Friday, April 18, 2025

Providing a Place for Resurrection to Happen

 

Good Friday

An innocent man falsely accused and punished by the state.  An insurrectionist released.  Public influencers manipulating the thoughts and actions of the people.  The initial Good Friday, occurring almost 2,000 years ago, disturbingly mirrors what is transpiring in our country in our own day and time.  The cast of characters may have changed, but the dynamic of the events from back then, which we gather at this noon hour to lament, are being replayed once again. 

More and more, people are asking me as their spiritual leader what they can do – what they should do – at an hour such as this.  I wish I could climb Mt. Sinai and return with ten directives etched in stone for folks to follow, but I can’t.  Ranting on social media may make you feel good for a moment, but affects very little change.  Contacting your congressional representatives likely is going to be met with a form-letter reply.  Arguing with a family and friends is worse than fruitless. 

I have clergy colleagues advocating for people in my position to speak up and speak out because silence means complicity.  I continue to weigh my ordination vow to boldly and prophetically proclaim the word of God with my vow to care for all people in the flock I serve, regardless of age, gender, race, sexual orientation, or political affiliation.  I continue to seek discernment on the tension between prophet and pastor, but again, Mt.
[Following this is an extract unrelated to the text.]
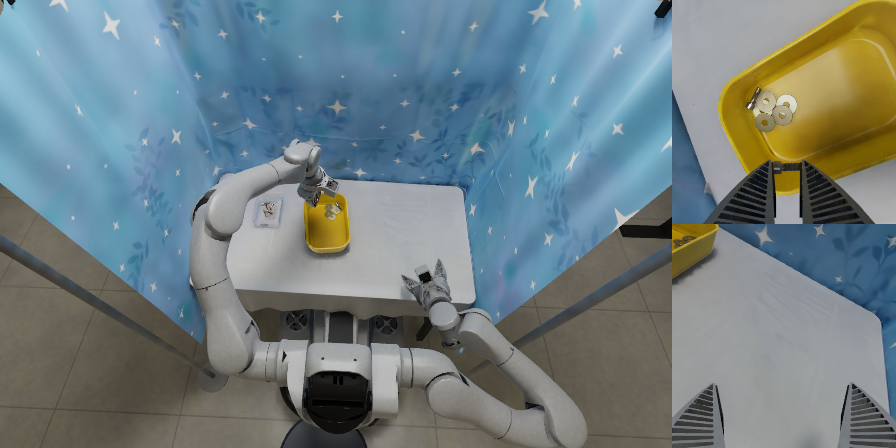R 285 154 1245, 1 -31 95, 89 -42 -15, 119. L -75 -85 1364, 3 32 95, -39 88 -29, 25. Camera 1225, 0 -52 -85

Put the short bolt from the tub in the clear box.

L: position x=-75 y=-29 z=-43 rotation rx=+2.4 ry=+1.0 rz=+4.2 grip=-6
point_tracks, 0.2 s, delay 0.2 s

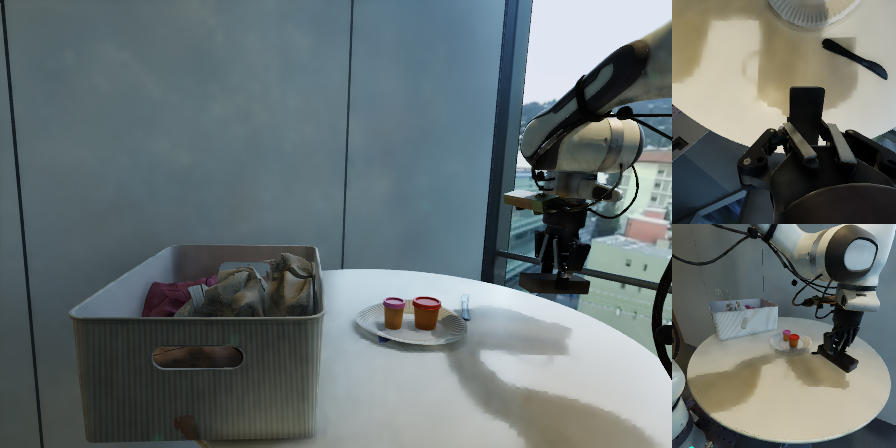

Sinai has not weighed in with something definitive.

In the biblical account of Jesus’ betrayal, arrest, trial, and execution, we read about Nicodemus and Joseph of Arimethea, two people whose witness has something to say to us.  Both are members of the Great Sanhedrin, a Jewish legislative and judicial assembly of seventy elders.  It is this body which tries Jesus and finds him guilty, a decision neither Joseph or Nicodemus endorses.  They represent for us what it looks like not to support the status quo and yet be powerless to affect a different outcome. 

At a great deal of personal risk and no little personal expense, they approach Pilate and request permission to give Jesus’ body a proper burial.  By tending to the body, in spite of all the chaos and insanity surrounding them, Joseph and Nicodemus find a moment and an opportunity to reaffirm basic human dignity; to hold true to the standards and time-honored sensibilities of the Hebrew tradition.  Their actions do not bring Jesus back to life.  They do not sway public sentiment.  They do not set wrongs.  But here is what they did do.  By setting Jesus’ body in a tomb they provide the setting for the Easter moment.  They provide a place for Resurrection to happen.

These days, more and more, I find myself reflecting on the Velvet Revolution, a series of 1989 events unfolding over six weeks in Czechoslovakia which led to the downfall of the Soviet-backed communist party and the election of Hàclav Havel, a poet and playwright, as the president of a free country.  The revolution was fueled by students and other dissidents who gathered nightly for prayer and the singing of hymns before going out onto the streets to conduct peaceful protests.  In less than a month, the movement, starting with a relatively small number, began to double daily, and eventually drew over a million people.  Czechoslovakia became the first domino to fall in what resulted in the fall of the Iron Curtain and the demolition of the Berlin Wall.  It would be impossible to pinpoint a specific factor which launched the Velvet Revolution, but it is fair to say what happened provided a place for Resurrection to happen.   

It seems every year I remind us the Good Friday liturgy calls the faithful to prayer, specially to the Solemn Collects.  They remind us now that as Jesus’ work is finished, ours begins… and it begins with prayer.  This year, a part of my prayer is our actions might provide a place for Resurrection to happen.